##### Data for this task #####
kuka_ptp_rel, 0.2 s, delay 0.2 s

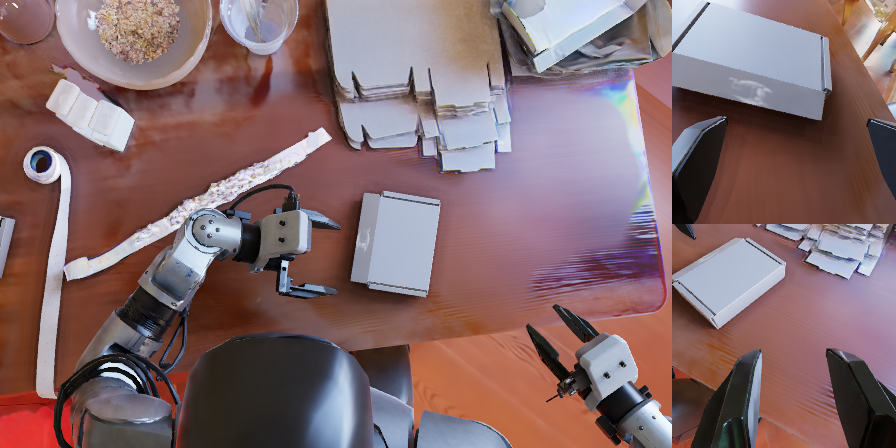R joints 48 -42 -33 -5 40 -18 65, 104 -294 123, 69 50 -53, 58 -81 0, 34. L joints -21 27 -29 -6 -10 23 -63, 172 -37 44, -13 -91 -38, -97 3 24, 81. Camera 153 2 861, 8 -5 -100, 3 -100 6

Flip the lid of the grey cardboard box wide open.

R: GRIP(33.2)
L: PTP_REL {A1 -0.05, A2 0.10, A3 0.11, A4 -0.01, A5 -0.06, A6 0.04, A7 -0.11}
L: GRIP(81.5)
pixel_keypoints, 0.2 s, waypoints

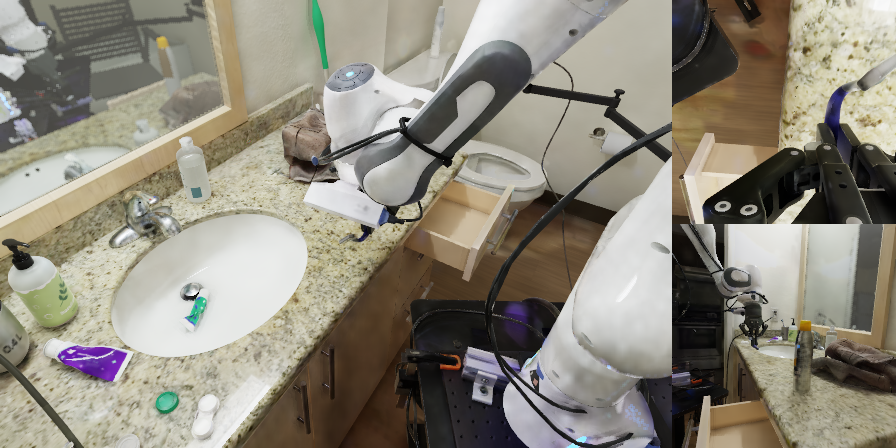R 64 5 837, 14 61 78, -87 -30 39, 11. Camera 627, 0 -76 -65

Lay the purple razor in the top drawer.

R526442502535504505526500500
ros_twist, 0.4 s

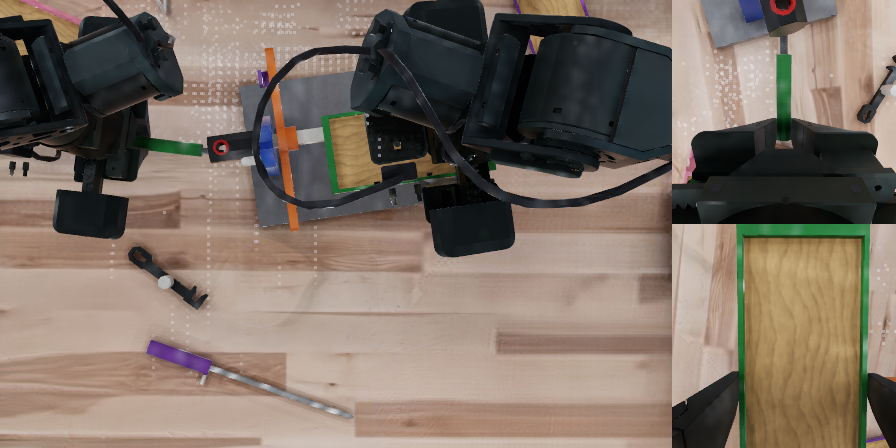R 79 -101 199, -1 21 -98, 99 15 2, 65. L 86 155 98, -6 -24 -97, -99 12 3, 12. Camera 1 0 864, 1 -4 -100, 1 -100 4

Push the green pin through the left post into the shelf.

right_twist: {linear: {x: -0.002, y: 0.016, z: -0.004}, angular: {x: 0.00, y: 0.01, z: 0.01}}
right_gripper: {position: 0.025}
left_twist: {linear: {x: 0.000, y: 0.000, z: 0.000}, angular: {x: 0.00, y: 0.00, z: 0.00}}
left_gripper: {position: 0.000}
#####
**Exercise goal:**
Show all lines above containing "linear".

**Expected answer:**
right_twist: {linear: {x: -0.002, y: 0.016, z: -0.004}, angular: {x: 0.00, y: 0.01, z: 0.01}}
left_twist: {linear: {x: 0.000, y: 0.000, z: 0.000}, angular: {x: 0.00, y: 0.00, z: 0.00}}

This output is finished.